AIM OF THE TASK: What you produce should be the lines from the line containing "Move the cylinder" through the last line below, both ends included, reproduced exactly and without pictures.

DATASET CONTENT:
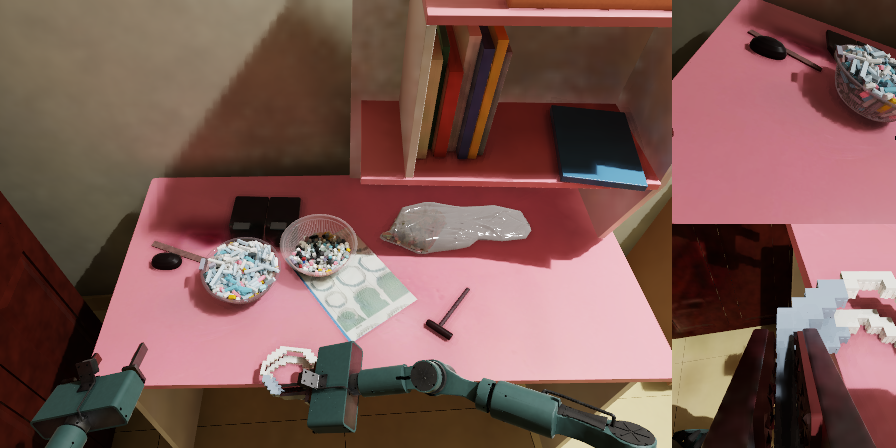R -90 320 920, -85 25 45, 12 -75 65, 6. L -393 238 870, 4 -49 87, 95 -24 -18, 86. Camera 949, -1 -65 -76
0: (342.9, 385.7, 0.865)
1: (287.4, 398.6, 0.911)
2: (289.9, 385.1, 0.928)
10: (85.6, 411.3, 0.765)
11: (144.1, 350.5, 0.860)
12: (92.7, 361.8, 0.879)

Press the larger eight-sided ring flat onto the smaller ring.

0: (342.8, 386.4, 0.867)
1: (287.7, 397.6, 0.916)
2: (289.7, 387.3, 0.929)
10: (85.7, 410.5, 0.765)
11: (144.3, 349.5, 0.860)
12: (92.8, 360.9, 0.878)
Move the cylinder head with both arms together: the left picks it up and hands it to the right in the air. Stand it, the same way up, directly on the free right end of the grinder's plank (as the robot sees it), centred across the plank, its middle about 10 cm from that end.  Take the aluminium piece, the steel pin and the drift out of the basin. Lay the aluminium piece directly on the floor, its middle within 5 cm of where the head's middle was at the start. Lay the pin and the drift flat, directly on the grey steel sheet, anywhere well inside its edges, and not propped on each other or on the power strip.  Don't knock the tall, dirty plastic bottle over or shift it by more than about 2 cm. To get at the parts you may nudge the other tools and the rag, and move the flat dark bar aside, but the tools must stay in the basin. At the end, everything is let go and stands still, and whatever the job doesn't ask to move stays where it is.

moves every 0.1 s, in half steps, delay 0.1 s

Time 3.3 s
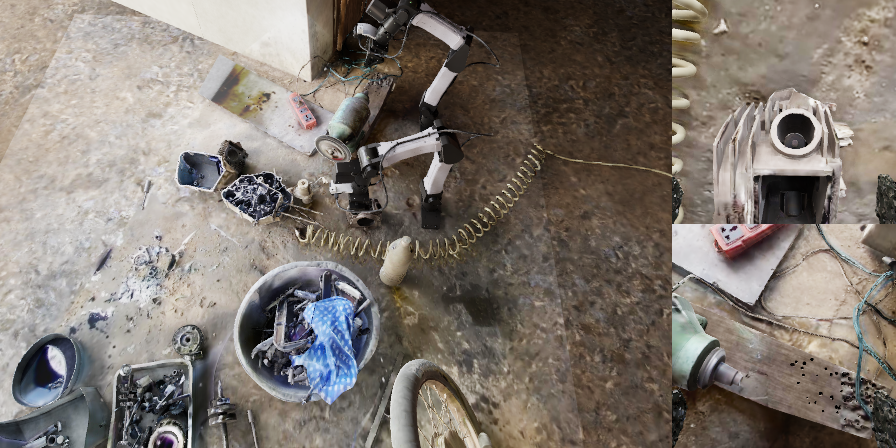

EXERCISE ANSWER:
Move the cylinder head with both arms together: the left picks it up and hands it to the right in the air. Stand it, the same way up, directly on the free right end of the grinder's plank (as the robot sees it), centred across the plank, its middle about 10 cm from that end.  Take the aluminium piece, the steel pin and the drift out of the basin. Lay the aluminium piece directly on the floor, its middle within 5 cm of where the head's middle was at the start. Lay the pin and the drift flat, directly on the grey steel sheet, anywhere well inside its edges, and not propped on each other or on the power strip.  Don't knock the tall, dirty plastic bottle over or shift it by more than about 2 cm. To get at the parts you may nudge the other tools and the rag, and move the flat dark bar aside, but the tools must stay in the basin. At the end, everything is let go and stands still, and whatever the job doesn't ask to move stays where it is.

moves every 0.1 s, in half steps, delay 0.1 s

Time 3.3 s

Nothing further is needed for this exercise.